Gorbunov made his first flight to space as part of the SpaceX Crew-9 crew and served as a flight engineer on Expedition 72, where he stayed for six months.

The Crew-9 mission was delayed by more than a month due to technical issues with the Boeing Starliner Calypso spacecraft that was docked at the ISS for the Boeing Crew Flight Test. NASA ultimately decided to send the Starliner back to Earth uncrewed, launch Crew-9 with two crew members, and return with four crew members, including the two crew members of the Boeing Crew Flight Test, Barry E. Wilmore and Sunita Williams.

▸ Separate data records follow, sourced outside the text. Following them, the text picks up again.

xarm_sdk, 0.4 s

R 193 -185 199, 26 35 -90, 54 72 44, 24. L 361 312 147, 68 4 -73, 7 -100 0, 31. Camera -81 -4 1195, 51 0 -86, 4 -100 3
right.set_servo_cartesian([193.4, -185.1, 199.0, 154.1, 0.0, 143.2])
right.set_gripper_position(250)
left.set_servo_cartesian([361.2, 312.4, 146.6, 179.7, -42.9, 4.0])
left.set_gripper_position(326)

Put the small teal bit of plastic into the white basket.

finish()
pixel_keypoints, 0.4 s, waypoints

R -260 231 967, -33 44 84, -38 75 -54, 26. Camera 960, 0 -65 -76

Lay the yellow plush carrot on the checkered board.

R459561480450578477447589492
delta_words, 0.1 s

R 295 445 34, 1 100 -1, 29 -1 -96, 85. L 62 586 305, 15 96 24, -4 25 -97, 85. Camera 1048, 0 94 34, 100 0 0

Gorbunov was required to fly as part of the NASA-Roscosmos crew interchange agreement. NASA astronaut Nick Hague, a spaceflight veteran and one of the few individuals to have survived a launch abort aboard Soyuz MS-10, was selected as the commander of the mission.

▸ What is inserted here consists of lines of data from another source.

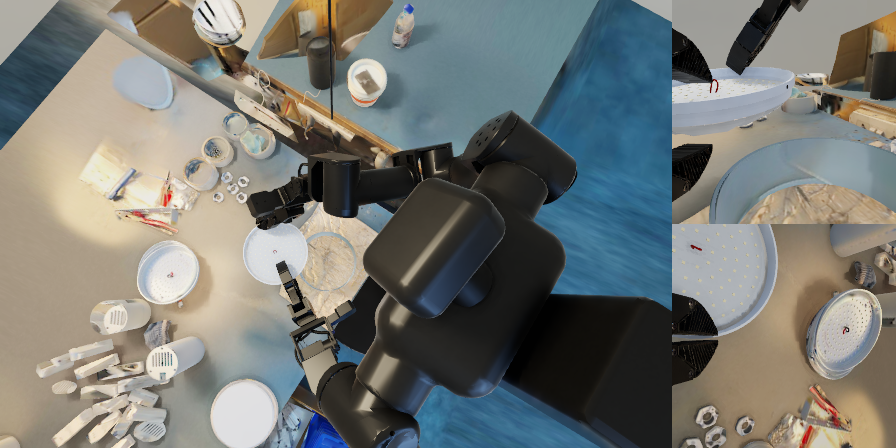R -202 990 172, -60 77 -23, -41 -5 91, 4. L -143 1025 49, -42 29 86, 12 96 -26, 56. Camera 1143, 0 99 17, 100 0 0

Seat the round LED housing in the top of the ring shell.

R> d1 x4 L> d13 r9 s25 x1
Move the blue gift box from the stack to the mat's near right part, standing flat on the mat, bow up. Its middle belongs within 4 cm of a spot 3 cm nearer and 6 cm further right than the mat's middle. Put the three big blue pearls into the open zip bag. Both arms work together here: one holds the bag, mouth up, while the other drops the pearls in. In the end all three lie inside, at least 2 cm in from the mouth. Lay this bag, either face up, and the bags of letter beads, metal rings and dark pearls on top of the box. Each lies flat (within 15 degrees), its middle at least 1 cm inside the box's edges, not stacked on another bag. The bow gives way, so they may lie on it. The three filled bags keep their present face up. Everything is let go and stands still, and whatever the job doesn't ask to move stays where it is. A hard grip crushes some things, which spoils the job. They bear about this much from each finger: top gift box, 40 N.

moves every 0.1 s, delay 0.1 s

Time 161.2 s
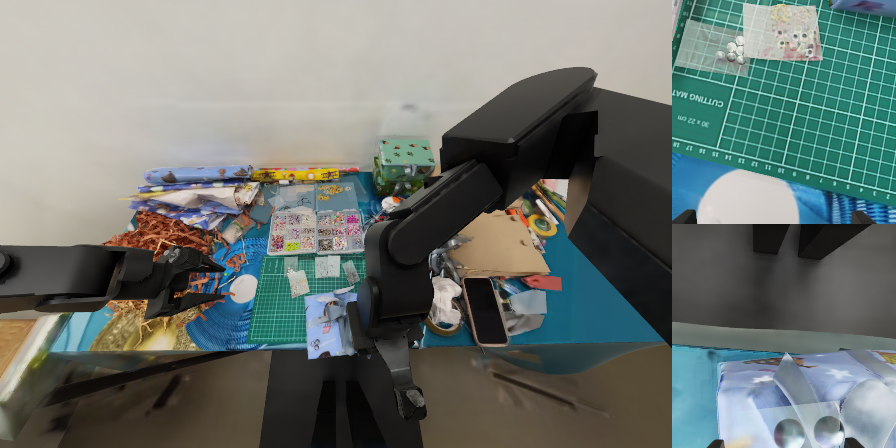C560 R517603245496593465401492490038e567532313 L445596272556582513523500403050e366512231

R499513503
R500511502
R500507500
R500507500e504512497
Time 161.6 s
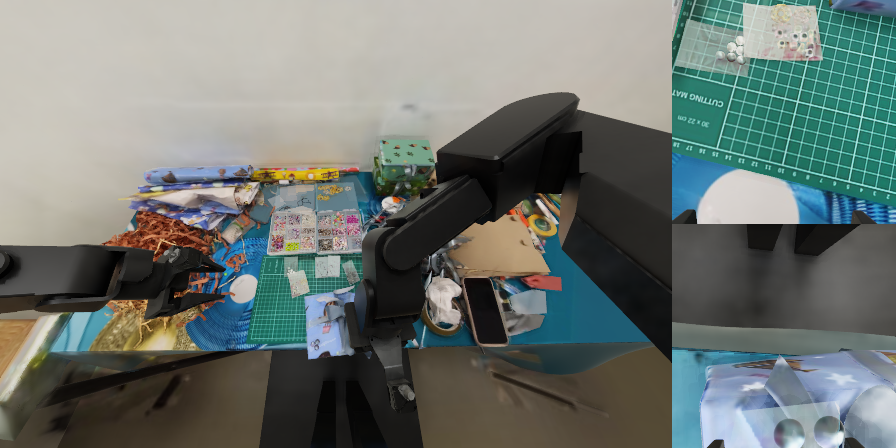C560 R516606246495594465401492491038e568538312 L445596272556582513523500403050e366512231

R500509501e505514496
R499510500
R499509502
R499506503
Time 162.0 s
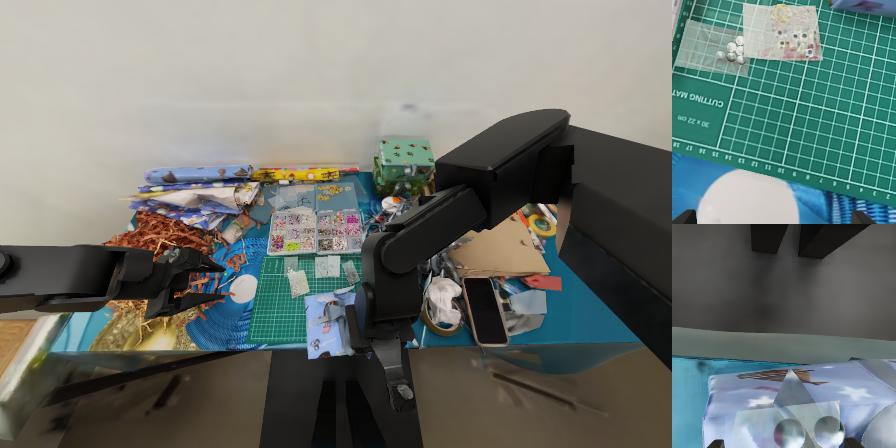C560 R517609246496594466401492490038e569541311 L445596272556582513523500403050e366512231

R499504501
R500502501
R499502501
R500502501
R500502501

Following the crew changes, SpaceX, NASA, Hague, and Gorbunov collaborated for three weeks to identify how Hague could assume many of the tasks typically divided between the commander and pilot, and determine which tasks could be assigned to Gorbunov, who would sit in the pilot's seat during launch. While Gorbunov is a qualified engineer and holds the rank of test cosmonaut (making him eligible to be a Soyuz commander), he had only previously received basic training on the Dragon in his role as a mission specialist. Although only serving in a limited capacity, Gorbunov was the first Russian cosmonaut to be at the controls of an American spacecraft.

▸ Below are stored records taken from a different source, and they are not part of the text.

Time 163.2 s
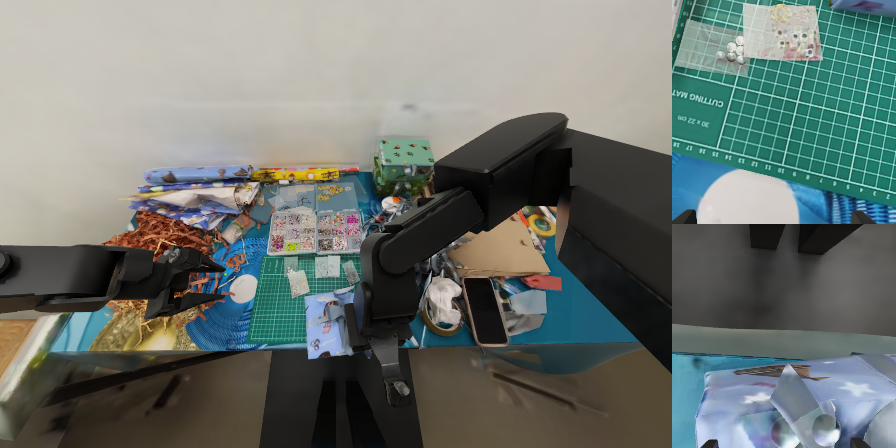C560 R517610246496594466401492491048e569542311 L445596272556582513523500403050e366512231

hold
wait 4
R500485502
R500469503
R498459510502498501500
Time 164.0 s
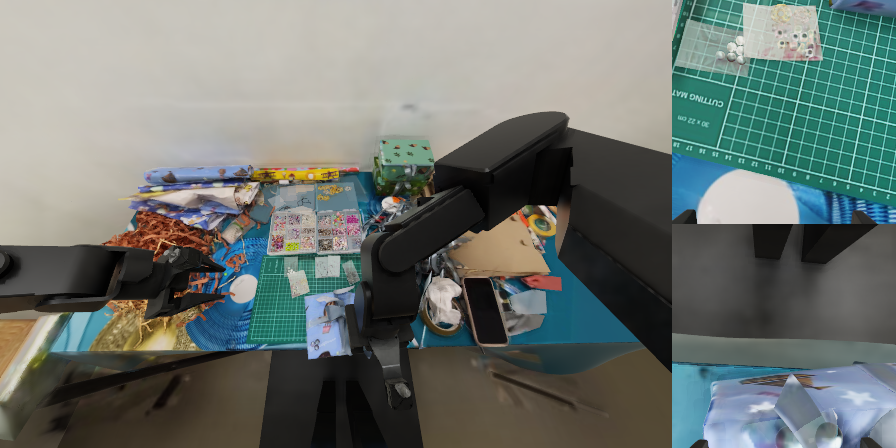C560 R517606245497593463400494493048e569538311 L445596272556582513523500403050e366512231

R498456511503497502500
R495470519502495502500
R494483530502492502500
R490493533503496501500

On 18 March 2025, at 21:57:07 UTC, Gorbunov and the rest of the crew splashed down safely in the capsule off the coast of Florida. The capsule, crew inside, was then recovered by a water recovery team, being placed onto a recovery vessel. The crew were assisted from the capsule and were taken on stretchers for medical checks.

== Personal life ==
Gorbunov says his biggest hobby and interest is paragliding and said that his love of the activity may have inspired his desire to go to space as a way even higher into the skies. He also said that he enjoys hiking and had taken up scuba diving before being required to learn it in cosmonaut training.